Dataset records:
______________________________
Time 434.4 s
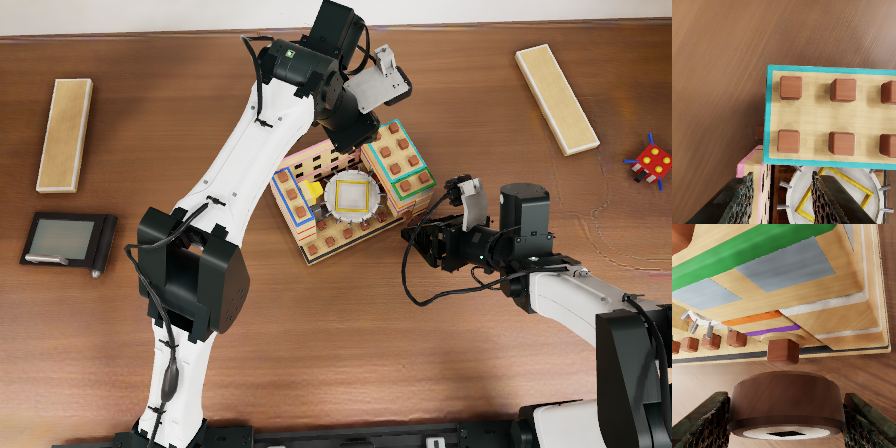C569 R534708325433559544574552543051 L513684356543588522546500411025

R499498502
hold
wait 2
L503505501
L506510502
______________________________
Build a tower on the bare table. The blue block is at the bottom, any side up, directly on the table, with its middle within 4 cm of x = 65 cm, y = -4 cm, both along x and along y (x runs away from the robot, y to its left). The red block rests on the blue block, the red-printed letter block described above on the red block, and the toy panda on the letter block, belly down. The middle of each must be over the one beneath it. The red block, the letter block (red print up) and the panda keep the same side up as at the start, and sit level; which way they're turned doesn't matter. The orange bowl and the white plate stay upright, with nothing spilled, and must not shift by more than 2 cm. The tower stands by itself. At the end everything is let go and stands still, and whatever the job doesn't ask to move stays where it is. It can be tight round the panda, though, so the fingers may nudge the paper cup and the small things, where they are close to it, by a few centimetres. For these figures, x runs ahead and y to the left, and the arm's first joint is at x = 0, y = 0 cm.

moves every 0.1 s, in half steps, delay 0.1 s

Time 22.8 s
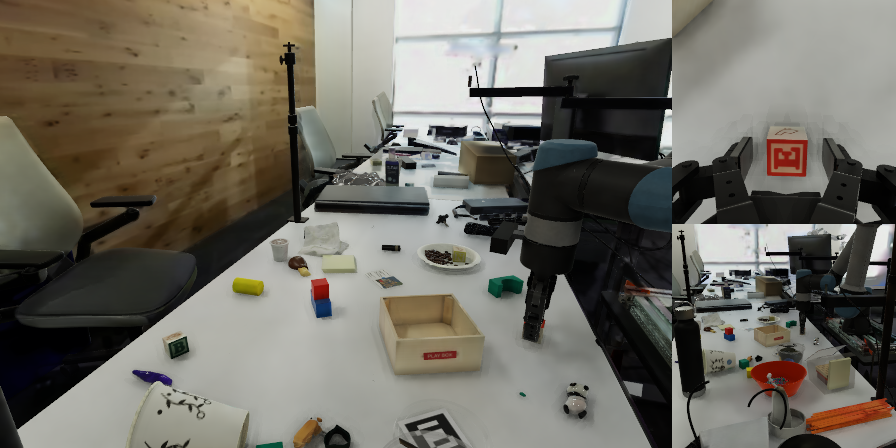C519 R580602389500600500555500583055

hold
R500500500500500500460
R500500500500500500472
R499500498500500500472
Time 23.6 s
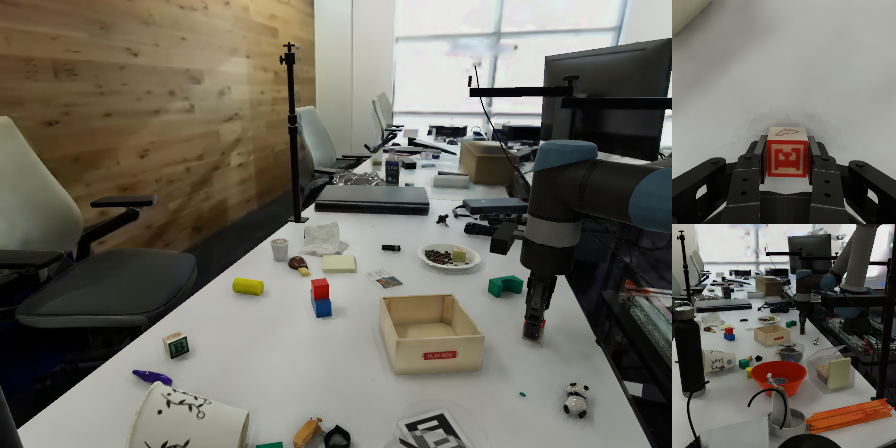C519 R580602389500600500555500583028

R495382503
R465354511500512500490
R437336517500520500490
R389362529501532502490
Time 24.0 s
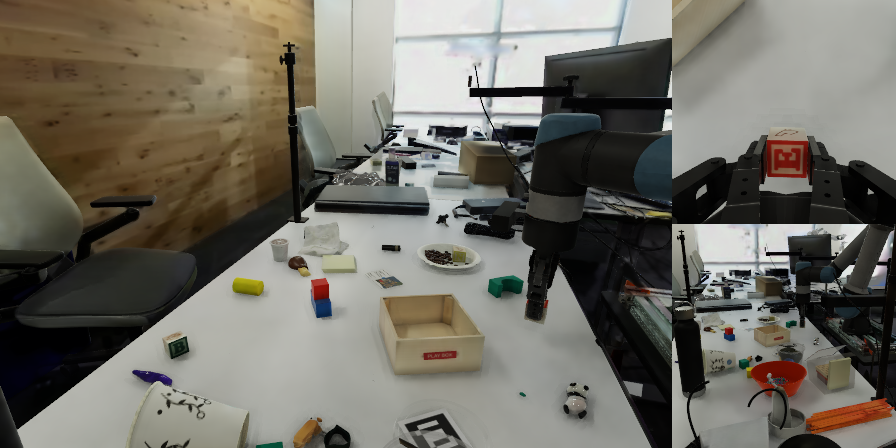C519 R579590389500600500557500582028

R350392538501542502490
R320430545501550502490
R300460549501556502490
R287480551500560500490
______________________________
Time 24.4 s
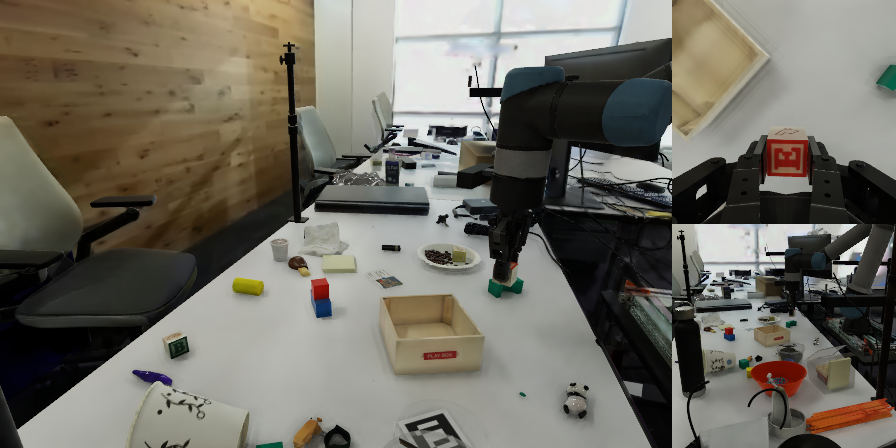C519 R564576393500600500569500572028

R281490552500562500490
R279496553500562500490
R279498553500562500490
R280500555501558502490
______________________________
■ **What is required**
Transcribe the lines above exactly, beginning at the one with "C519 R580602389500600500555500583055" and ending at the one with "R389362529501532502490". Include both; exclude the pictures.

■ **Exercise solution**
C519 R580602389500600500555500583055

hold
R500500500500500500460
R500500500500500500472
R499500498500500500472
Time 23.6 s
C519 R580602389500600500555500583028

R495382503
R465354511500512500490
R437336517500520500490
R389362529501532502490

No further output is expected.